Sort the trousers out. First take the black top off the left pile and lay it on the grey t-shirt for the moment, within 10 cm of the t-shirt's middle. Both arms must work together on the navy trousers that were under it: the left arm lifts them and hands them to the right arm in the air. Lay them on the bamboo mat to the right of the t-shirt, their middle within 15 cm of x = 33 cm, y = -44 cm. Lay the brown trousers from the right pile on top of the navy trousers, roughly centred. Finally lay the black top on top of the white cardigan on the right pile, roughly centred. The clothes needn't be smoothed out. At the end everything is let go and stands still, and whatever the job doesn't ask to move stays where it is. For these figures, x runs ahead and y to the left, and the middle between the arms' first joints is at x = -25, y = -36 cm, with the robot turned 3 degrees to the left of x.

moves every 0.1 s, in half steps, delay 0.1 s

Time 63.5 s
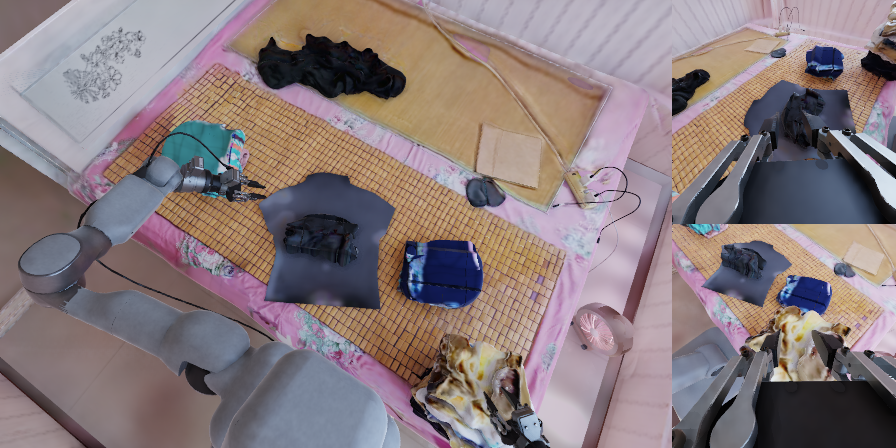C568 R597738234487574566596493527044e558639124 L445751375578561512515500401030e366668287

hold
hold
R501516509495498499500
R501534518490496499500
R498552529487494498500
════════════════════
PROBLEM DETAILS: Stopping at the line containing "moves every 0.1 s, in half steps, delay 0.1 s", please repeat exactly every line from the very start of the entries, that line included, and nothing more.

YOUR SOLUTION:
Sort the trousers out. First take the black top off the left pile and lay it on the grey t-shirt for the moment, within 10 cm of the t-shirt's middle. Both arms must work together on the navy trousers that were under it: the left arm lifts them and hands them to the right arm in the air. Lay them on the bamboo mat to the right of the t-shirt, their middle within 15 cm of x = 33 cm, y = -44 cm. Lay the brown trousers from the right pile on top of the navy trousers, roughly centred. Finally lay the black top on top of the white cardigan on the right pile, roughly centred. The clothes needn't be smoothed out. At the end everything is let go and stands still, and whatever the job doesn't ask to move stays where it is. For these figures, x runs ahead and y to the left, and the middle between the arms' first joints is at x = -25, y = -36 cm, with the robot turned 3 degrees to the left of x.

moves every 0.1 s, in half steps, delay 0.1 s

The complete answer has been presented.